To ask the Secretary of State for Health whether the National Service Framework for older people milestones on(a) strategic and operational plans to promote healthy ageing and disease prevention in older people, (b) local health systems demonstrating improvements and moving towards benchmarked intervention rates, (c) skills profile of staff who care for older people in hospital, (d) analysis of levels and patterns of key intervention rates to establish best practice benchmarks and (e) one-stop dispensing/ dispensing for discharge scheme were achieved. [130937]

Dr. Ladyman

Information on such milestones has not been collected centrally. A monitoring exercise conducted at the end of 2002 suggested that 54 per cent., of hospitals have a 'one-stop' dispensing/dispensing for discharge scheme and, where appropriate, self administration schemes for medicines for older people.

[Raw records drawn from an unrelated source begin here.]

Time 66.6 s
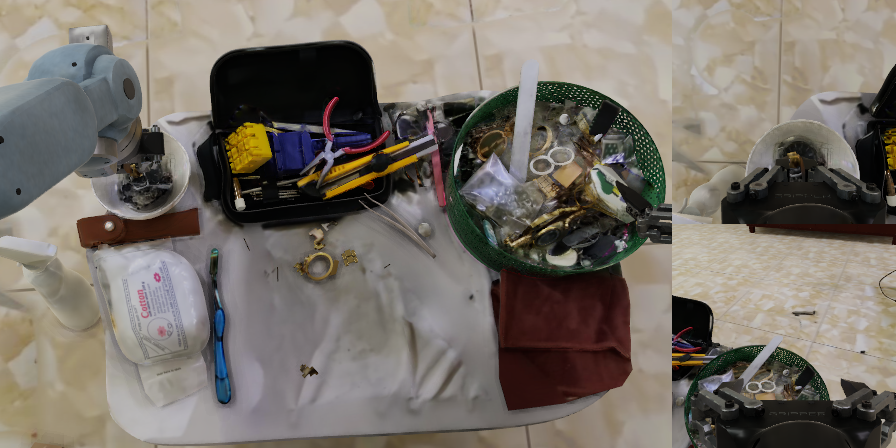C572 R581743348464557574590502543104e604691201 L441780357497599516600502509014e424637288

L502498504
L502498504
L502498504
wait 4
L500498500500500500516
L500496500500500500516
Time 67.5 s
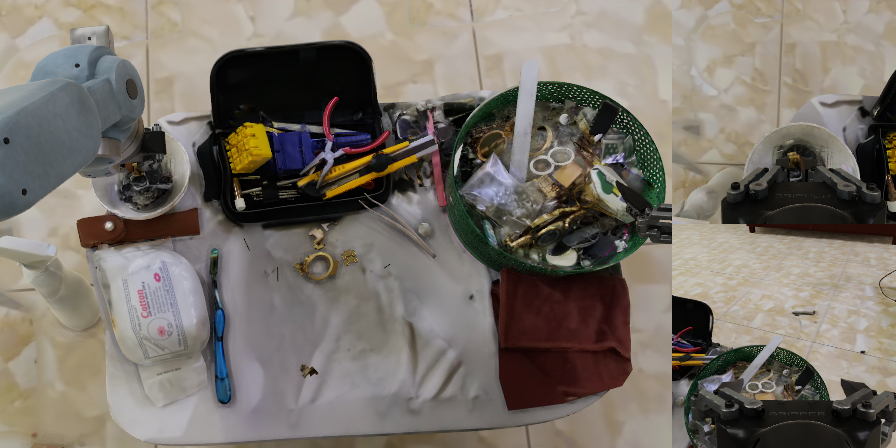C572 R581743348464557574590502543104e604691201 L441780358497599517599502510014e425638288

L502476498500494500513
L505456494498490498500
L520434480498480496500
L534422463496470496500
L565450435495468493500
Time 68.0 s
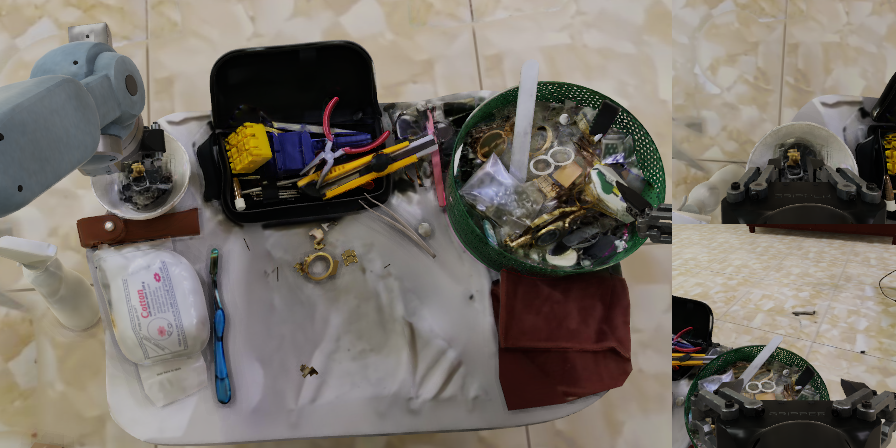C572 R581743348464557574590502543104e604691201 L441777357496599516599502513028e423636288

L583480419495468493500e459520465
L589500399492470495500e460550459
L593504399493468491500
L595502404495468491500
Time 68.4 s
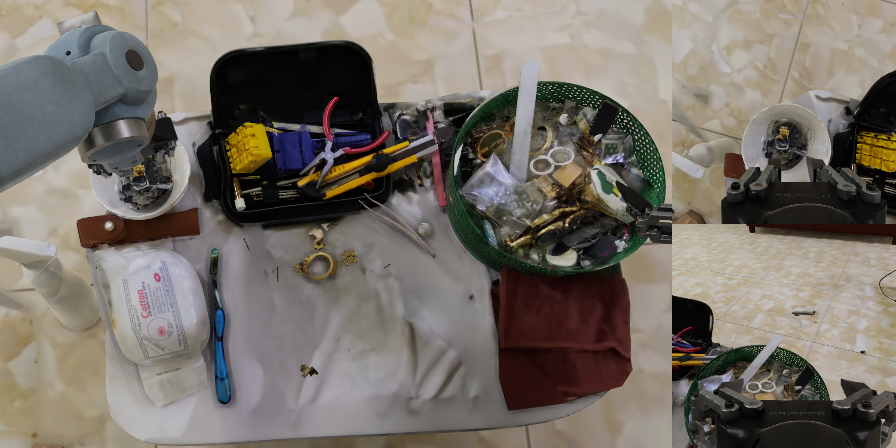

Responsibility for monitoring progress with these milestones and ensuring that any shortcomings are addressed rests with strategic health authorities.

Mr. Burstow

To ask the Secretary of State for Health what steps his Department has taken to measure the National Service Framework for older people milestones on(a) additional people receiving intermediate care services promoting rehabilitations compared with the 1999–2000 baseline and (b) jointly appointed co-ordinators for intermediate care. [131005]

Dr. Ladyman

The specific information requested is not collected centrally. Responsibility for monitoring progress and delivering these services rests with strategic health authorities, who must ensure that milestones are met and, where appropriate, joint working arrangements are developed to ensure delivery.

During a stocktake exercise conducted by the Department in January 2002, 87 per cent. of national service framework local implementation teams reported that an intermediate care co-ordinator was in place.

Mr. Burstow

To ask the Secretary of State for Health what steps his Department has taken to monitor achievement of the National Service Framework for older people milestones that information provided to older people is reviewed and action plans developed to correct shortcomings. [131006]

Dr. Ladyman

Joint responsibility for ensuring that reviews of information take place and shortcomings are addressed rests with strategic health authorities and local authorities, who must ensure that milestones are met and joint working arrangements are developed to ensure delivery.

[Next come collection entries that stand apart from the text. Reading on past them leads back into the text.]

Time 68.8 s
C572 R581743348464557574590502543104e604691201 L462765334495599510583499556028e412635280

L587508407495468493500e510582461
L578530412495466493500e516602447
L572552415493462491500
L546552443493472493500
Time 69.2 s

Councils reported brief progress information to the social services inspectorate (SSI) as part of the in-year monitoring programme for 2002–03. This information is available at www.doh.gov.uk/ssi/ciann-12.htm. More recent and detailed information about progress in 2003–04 is being gathered by SSI from the councils during the autumn and the results will be available in January 2004.

Mr. Baron

To ask the Secretary of State for Health what progress is being made in meeting the National Service Framework for Older People target of having an additional 5,000 intermediate care beds and 1,700 non-residential intermediate care places in place by March 2004 compared with the 1999–2000 baseline. [131046]

Mr. Paul Burstow

To ask the Secretary of State for Health (1) how many people received intermediate care preventing hospital admission in each region under the National Service Framework for Older People;[124922]

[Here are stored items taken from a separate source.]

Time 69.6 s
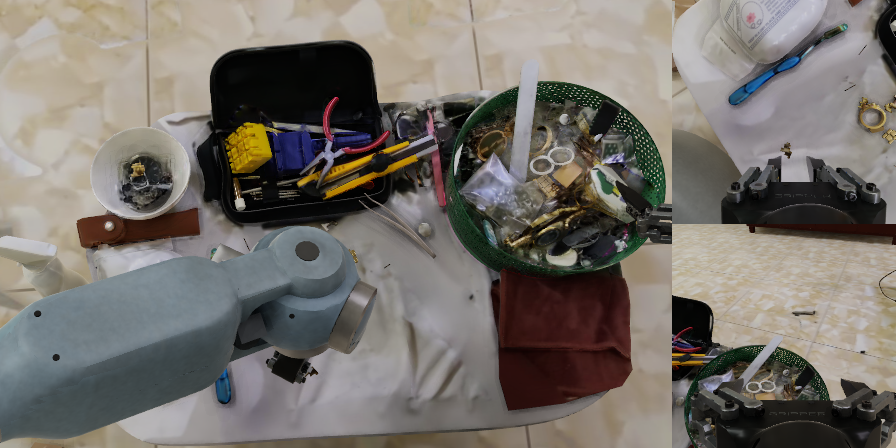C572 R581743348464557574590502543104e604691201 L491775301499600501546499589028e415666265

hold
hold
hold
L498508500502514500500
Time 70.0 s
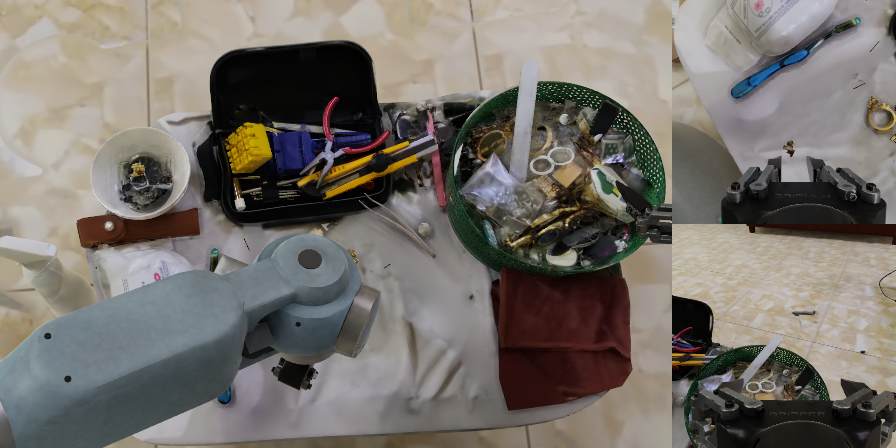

(2) how many people received intermediate care services promoting rehabilitation in each region under the National Service Framework for Older People; [124923]

(3) how many intermediate care beds in each region have been set up under the National Service Framework for Older people. [124925]

Dr. Ladyman

[holding answer 18 September 2003]: By the end of June 2003, there were approximately 3,600 additional intermediate care beds and approximately 12,800 additional non-residential places compared with the 1999–2000 baseline. During the year 2002–03 approximately 143,200 additional people recived intermediate care services, compared with the 1999–2000 baseline. It is not possible to break this down into the categories requested.

It is not possible to make comparisons by region due to restructuring within the National Health Service.